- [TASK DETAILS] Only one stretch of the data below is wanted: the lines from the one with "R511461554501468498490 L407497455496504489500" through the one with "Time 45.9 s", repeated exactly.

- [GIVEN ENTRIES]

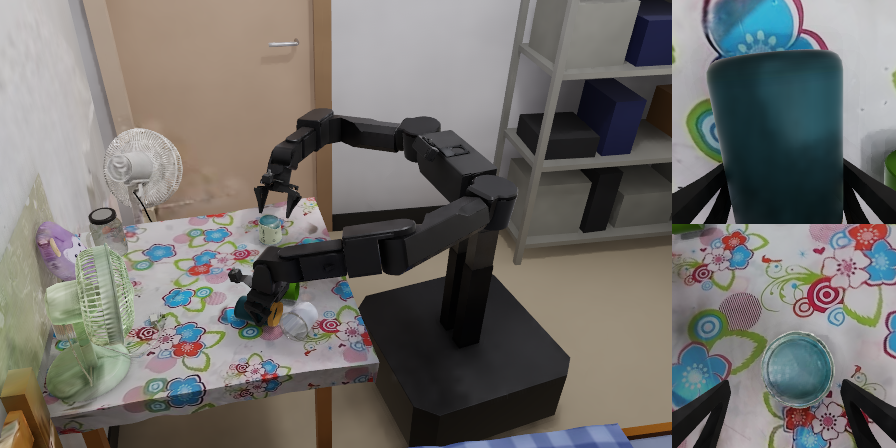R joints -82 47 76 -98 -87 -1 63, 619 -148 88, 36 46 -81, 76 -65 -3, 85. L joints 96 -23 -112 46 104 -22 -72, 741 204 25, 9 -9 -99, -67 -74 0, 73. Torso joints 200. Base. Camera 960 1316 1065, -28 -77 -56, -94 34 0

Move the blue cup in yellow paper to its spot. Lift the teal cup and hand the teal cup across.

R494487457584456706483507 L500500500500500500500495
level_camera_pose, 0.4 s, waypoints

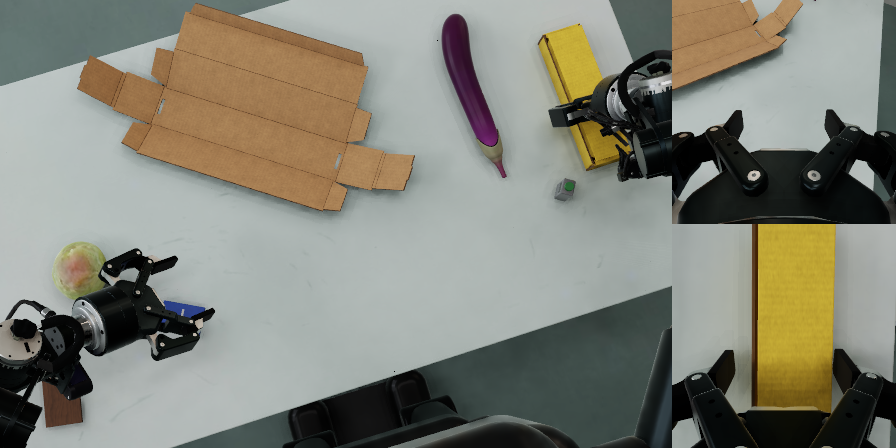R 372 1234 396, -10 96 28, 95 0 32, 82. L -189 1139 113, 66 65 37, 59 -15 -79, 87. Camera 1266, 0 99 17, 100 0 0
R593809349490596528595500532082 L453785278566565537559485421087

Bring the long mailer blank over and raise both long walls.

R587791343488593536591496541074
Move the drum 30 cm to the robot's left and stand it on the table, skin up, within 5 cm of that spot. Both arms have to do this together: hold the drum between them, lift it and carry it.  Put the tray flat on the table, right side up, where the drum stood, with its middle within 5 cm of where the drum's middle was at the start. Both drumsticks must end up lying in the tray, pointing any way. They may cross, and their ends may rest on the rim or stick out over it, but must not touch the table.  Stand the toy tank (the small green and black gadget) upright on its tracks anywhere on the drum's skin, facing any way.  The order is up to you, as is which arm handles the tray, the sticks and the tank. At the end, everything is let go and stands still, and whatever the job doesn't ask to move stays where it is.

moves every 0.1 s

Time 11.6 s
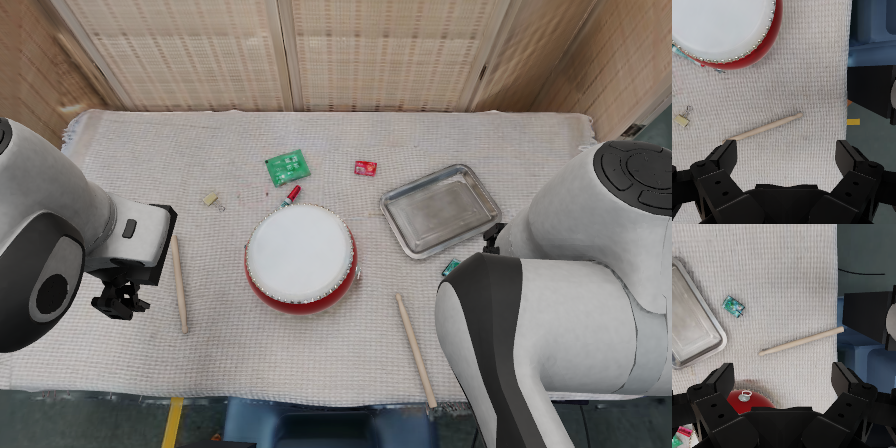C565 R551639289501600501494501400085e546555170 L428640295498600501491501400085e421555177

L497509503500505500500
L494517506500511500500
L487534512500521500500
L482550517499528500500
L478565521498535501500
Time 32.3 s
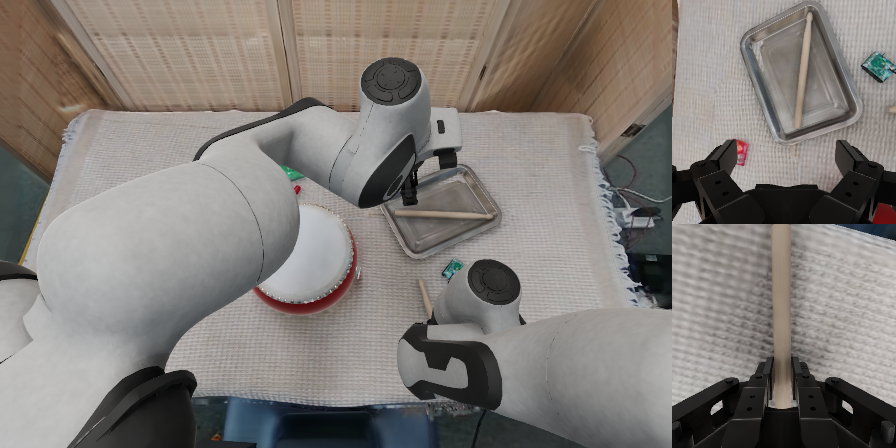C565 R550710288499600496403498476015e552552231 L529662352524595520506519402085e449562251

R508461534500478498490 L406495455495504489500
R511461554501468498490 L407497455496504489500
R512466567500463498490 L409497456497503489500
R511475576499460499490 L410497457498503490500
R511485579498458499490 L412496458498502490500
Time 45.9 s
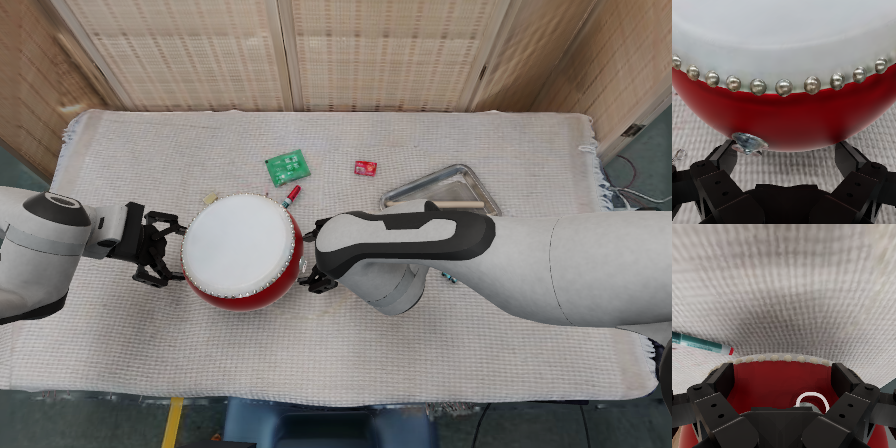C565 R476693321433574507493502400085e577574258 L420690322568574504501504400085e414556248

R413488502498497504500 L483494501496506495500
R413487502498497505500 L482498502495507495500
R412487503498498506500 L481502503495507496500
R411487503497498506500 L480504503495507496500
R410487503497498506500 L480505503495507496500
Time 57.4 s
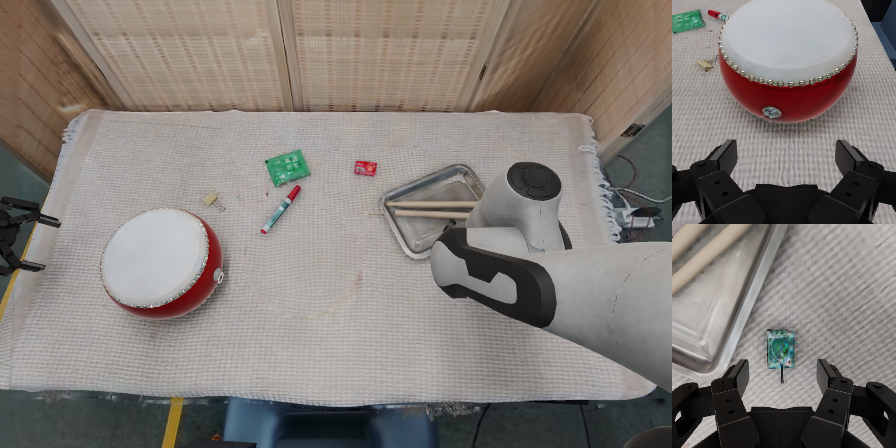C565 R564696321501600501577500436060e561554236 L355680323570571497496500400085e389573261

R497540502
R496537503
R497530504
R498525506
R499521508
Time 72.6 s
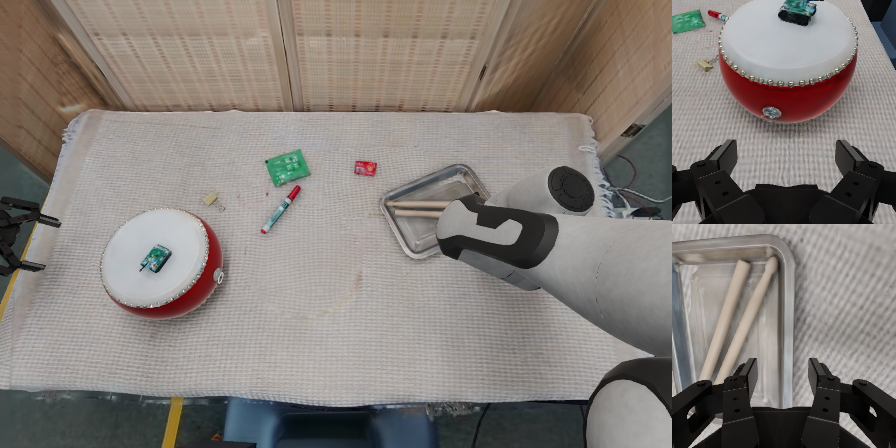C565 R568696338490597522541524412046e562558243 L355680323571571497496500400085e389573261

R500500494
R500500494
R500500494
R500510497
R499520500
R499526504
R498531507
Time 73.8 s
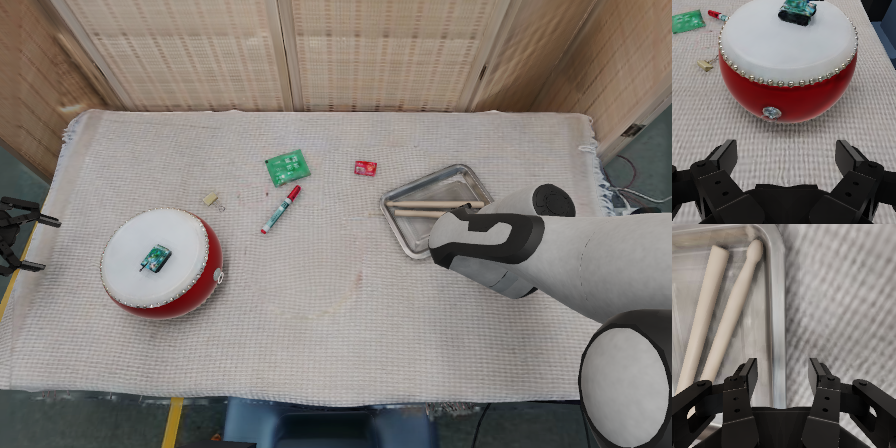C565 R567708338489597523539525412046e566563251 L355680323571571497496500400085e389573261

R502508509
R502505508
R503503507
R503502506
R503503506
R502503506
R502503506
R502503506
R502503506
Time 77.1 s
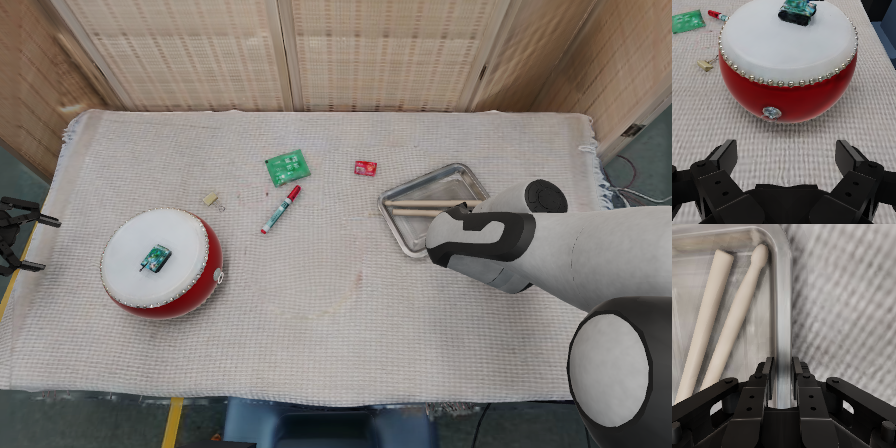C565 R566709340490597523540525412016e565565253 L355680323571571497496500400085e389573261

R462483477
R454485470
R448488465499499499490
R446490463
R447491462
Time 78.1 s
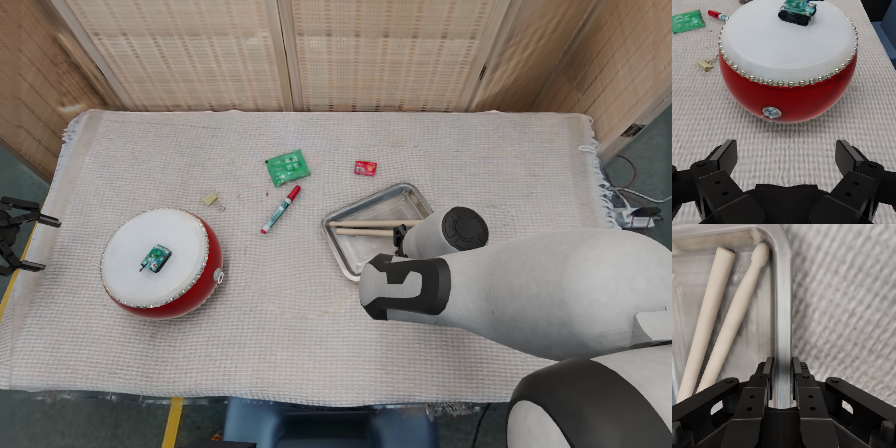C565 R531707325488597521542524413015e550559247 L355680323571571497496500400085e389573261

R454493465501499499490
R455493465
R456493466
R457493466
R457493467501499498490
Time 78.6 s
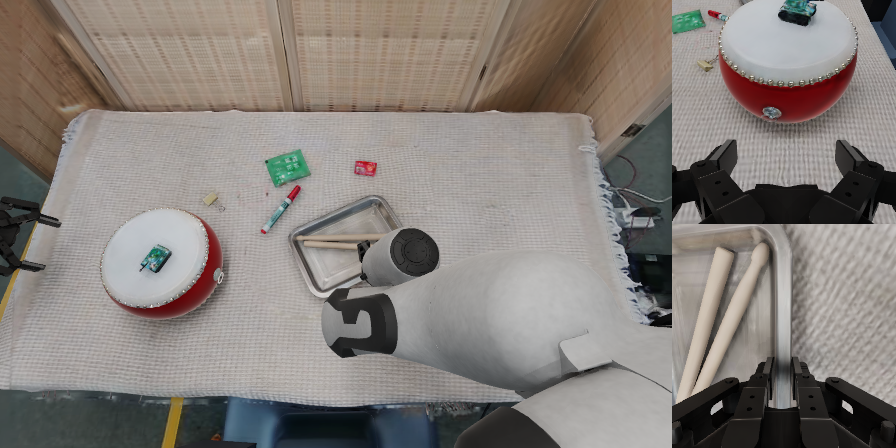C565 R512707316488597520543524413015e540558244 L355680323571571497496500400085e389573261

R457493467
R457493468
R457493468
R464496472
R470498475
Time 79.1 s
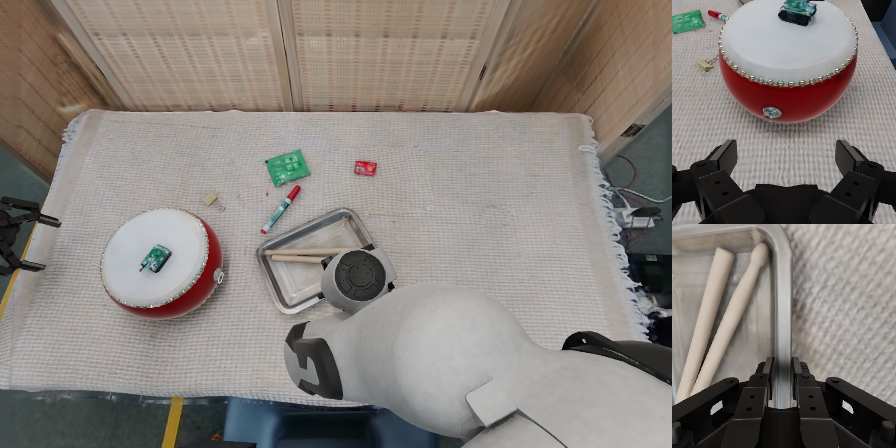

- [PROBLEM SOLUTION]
R511461554501468498490 L407497455496504489500
R512466567500463498490 L409497456497503489500
R511475576499460499490 L410497457498503490500
R511485579498458499490 L412496458498502490500
Time 45.9 s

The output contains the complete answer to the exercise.